Si uccise al Poligono, la sorella: "Aprite un’indagine"

L’esposto: "Non doveva usare armi, aveva già tentato il suicidio". Chiesti chiarimenti sul certificato di buona salute mentale della vittima

Il poligono di tiro di Bologna (archivio)

Il poligono di tiro di Bologna (archivio)

Il 27 aprile, con un colpo di pistola, M. B. aveva messo fine alla sua vita. Un suicidio portato a termine al poligono di tiro di via Agucchi, che l’imprenditore sessantatrenne frequentava da settembre del 2021. Un gesto estremo, su cui adesso la sorella dell’uomo chiede di indagare per omicidio colposo, attraverso un esposto presentato dal suo avvocato Alexandro Maria Tirelli in Procura. Questo perché, secondo la donna e il suo legale, ci sarebbe stata una falla nei controlli, visto che il regolamento del poligono impone a tutti i frequentatori la presentazione di un certificato che dimostri il proprio buono stato di salute, sia fisica che mentale, da esibire prima di poter effettuare iscrizione e accesso.

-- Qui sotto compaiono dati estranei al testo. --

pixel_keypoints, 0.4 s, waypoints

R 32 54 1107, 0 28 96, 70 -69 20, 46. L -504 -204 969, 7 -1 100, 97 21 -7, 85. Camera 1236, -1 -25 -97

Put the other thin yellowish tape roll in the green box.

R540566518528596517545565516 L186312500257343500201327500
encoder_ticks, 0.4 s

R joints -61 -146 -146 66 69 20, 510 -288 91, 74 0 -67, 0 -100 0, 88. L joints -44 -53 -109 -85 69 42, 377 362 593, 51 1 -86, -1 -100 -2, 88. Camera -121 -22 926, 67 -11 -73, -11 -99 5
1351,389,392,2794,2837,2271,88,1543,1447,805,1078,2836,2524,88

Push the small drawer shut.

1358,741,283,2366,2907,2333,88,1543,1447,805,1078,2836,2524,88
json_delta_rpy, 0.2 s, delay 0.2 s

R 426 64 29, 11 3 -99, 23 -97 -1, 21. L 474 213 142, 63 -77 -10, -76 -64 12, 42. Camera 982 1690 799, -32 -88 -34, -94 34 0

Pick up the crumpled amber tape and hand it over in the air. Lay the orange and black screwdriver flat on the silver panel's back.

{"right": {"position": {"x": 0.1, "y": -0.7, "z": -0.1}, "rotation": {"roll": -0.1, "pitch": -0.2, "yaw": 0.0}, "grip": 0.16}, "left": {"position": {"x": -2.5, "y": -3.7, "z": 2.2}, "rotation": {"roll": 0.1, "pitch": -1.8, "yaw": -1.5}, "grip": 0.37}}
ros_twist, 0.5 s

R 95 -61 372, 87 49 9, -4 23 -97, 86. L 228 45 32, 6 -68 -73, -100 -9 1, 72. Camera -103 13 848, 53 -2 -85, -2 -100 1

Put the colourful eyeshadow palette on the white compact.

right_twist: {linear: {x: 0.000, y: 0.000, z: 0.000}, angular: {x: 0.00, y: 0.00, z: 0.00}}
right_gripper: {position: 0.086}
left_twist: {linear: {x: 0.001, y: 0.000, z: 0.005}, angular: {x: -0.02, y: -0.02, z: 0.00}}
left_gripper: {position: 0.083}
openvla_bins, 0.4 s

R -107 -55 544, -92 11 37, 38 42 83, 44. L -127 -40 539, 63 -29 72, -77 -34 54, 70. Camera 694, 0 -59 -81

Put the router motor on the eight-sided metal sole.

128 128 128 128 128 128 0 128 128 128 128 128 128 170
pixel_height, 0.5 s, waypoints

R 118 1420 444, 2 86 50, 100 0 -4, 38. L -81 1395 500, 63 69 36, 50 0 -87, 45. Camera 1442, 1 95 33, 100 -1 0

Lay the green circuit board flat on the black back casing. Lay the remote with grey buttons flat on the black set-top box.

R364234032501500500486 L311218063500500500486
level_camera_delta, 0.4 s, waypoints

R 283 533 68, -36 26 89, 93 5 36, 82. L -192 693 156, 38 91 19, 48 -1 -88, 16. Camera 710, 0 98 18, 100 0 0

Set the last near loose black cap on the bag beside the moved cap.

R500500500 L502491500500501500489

Una condizione, però, impossibile da certificare all’imprenditore che, visti i suoi precedenti, era chiaramente incompatibile con l’uso delle armi. Perché, come si legge nell’esposto, "già nel giugno del 2019 mio fratello aveva tentato per la prima volta il suicidio, recidendosi le vene". E ancora, "il successivo settembre 2019 mio fratello reiterava, con modalità persino più cruente, il tentativo di togliersi la vita". Una condizione di depressione che sarebbe stata legata ai dolori lancinanti che l’imprenditore aveva iniziato a patire dopo un intervento a cui si era sottoposto nel gennaio del 2019. All’uomo, sempre stando al contenuto dell’esposto, proprio per questa sua fragilità, era stato anche negato il porto d’armi, di cui aveva fatto richiesta nel 2019. "Per accedere al poligono occorre essere muniti di un certificato psicofisico e anamnestico (rilasciato, firmato, timbrato e datato dal medico curante)", risalente a non più di tre mesi prima dell’iscrizione. "Mio fratello era un soggetto fragile, cui si doveva necessariamente inibire l’accesso a tale luogo e l’utilizzo di un’arma da sparo", riassume la donna. Che chiede ora di indagare su eventuali condotte negligenti, che possono essere dovute a omissioni relative all’acquisizione dei documenti citati da parte degli addetti del poligono – che si chiede, se esistenti, di sequestrare – oppure a una valutazione superficiale da parte di chi, ipoteticamente, può aver redatto il certificato medico di idoneità. Condotte che, se così attuate possono aver ‘aiutato’ M.B. a portare a termine il suo intento suicida. "Ritengo che la Procura non possa esimersi dall’indagare per comprendere come sia possibile fornire un arma a una persona manifestamente incapace e psichiatricamente debole – il commento dell’avvocato Tirelli –. Le responsabilità configurabili sono gravissime e sorge una preoccupazione più generale anche per la tutela della comunità".